От такого вопроса я, несомненно, опешил. Да, это меня очень волновало и я, будучи на реабилитации, много думал об этом. Но чтобы вождь так сразу взял быка за рога? Я такого не ожидал, но и долго молчать казалось мне неправильным.
— Товарищ Сталин, для меня этот вопрос более чем актуальный. В ведомстве товарища Артузова я не работаю, а подрабатываю. Заниматься снова журналистикой… понял, что это меня не привлекает. Совершенно не привлекает. Я хотел бы попробовать себя в строительстве. Насколько я знаю, панельное массовое строительство у нас так и не пошло пока что… Тут всё понятно, страна готовиться к войне. Но тем не менее, надо понимать, что СССР — это визитная карточка социализма. И рабочий должен жить у нас не хуже иностранного, а лучше его. В таком случае и нужные специалисты из других стран у нас задержаться и будет создан задел по хорошим профессионалам на время войны. Если мы не допустим врага на наши земли, то и не надо будет тратить огромные средства на восстановление городов и предприятий, не будет необходимости переброса промышленности за Урал. Кроме того, у меня есть что предложить военным. И оно тоже касается модульного строительства.
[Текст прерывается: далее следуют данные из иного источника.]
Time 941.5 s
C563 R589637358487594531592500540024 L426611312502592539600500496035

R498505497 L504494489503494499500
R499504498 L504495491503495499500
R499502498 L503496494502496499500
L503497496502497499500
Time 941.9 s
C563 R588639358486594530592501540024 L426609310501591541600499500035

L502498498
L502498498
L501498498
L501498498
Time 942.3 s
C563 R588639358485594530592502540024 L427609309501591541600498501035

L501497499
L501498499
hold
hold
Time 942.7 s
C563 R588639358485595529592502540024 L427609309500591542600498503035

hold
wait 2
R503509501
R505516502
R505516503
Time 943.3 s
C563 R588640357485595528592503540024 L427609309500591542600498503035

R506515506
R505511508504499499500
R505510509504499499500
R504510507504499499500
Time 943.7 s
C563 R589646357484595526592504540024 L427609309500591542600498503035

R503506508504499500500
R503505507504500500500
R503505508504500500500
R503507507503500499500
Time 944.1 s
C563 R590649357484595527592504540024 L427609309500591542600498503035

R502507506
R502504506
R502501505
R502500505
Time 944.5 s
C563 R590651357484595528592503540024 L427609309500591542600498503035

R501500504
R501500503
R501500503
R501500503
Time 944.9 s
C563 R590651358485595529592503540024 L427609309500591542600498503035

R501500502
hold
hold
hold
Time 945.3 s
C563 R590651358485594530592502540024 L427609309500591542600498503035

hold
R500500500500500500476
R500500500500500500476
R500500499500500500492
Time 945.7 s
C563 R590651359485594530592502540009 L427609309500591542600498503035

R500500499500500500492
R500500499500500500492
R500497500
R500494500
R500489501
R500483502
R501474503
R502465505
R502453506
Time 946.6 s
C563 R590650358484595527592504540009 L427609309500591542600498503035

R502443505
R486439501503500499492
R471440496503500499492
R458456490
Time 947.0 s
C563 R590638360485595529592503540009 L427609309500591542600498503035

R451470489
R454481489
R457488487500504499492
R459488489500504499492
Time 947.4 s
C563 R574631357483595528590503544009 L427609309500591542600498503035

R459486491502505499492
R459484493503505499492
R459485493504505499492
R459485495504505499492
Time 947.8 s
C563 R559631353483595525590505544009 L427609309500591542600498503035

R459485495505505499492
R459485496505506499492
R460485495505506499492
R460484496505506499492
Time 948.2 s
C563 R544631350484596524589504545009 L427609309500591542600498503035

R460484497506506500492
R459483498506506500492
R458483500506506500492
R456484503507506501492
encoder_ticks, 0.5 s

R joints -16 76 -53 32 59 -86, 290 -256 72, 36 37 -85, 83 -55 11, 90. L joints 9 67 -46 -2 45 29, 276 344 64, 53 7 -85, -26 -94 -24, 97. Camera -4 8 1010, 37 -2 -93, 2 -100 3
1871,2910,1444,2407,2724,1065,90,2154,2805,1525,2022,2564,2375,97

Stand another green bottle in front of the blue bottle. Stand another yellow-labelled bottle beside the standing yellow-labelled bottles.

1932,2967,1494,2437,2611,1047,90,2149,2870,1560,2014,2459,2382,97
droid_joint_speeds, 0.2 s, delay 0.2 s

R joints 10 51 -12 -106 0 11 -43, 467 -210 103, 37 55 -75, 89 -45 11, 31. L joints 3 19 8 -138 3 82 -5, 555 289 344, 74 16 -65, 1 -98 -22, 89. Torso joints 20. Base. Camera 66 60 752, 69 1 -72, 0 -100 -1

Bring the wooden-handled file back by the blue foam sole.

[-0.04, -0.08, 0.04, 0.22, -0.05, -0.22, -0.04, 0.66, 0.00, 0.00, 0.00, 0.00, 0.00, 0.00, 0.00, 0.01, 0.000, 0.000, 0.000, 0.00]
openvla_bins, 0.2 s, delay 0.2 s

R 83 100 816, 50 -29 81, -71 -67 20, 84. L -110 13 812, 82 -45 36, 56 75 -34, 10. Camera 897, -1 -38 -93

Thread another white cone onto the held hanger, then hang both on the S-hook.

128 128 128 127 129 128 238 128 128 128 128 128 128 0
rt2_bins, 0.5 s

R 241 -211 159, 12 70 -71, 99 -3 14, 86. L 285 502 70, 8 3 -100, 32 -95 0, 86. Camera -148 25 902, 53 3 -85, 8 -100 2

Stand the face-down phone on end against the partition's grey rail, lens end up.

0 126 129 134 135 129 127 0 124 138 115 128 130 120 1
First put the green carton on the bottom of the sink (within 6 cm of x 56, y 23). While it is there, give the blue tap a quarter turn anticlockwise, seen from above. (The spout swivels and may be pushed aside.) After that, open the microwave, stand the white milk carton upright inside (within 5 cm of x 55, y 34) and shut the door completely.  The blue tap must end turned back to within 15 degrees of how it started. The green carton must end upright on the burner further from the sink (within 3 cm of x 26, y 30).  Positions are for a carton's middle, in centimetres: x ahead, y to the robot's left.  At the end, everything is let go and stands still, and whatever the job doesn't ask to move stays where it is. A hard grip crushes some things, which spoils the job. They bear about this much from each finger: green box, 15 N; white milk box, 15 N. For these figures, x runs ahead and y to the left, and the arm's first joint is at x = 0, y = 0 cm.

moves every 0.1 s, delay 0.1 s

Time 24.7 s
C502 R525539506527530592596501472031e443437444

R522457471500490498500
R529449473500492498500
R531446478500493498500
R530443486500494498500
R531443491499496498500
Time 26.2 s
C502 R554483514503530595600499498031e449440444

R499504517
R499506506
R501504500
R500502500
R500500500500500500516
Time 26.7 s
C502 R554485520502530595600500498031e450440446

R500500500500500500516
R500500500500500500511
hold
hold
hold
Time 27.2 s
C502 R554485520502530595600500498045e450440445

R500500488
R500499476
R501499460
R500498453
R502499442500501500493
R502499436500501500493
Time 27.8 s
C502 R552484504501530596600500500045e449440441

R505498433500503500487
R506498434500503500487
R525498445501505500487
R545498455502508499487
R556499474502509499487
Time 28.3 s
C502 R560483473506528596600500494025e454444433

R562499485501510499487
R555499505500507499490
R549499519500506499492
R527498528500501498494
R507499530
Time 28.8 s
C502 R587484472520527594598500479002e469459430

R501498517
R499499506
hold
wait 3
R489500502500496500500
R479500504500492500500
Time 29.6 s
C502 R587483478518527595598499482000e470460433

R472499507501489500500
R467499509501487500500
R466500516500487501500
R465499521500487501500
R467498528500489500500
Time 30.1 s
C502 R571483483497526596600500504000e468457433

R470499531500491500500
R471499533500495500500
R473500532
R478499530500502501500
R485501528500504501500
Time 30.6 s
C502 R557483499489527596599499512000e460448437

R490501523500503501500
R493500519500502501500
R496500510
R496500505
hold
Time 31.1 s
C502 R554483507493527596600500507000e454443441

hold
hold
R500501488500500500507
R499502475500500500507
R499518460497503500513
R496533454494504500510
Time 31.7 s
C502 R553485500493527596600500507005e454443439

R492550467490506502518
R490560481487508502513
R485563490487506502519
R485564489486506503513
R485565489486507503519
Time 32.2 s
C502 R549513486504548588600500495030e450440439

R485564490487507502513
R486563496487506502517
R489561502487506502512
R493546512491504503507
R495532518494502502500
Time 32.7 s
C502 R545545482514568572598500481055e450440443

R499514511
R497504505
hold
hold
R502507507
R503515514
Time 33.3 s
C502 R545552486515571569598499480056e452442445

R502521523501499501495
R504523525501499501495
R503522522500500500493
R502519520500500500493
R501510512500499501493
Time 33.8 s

— Интересно, что же ты предлагаешь военным?
— У нас это называют «зубы дракона». Фактически, это железобетонные пирамиды высотой до двух метров, хотя и метр восемьдесят тоже будет неплохо. Они соединяются при помощи стальных тросов и устанавливаются перед позициями на танкоопасных направлениях. Преодолеть такой рубеж крайне сложно, а если его еще укрепить минными полями перед ним, то он вообще становится крайне труднопроходимым.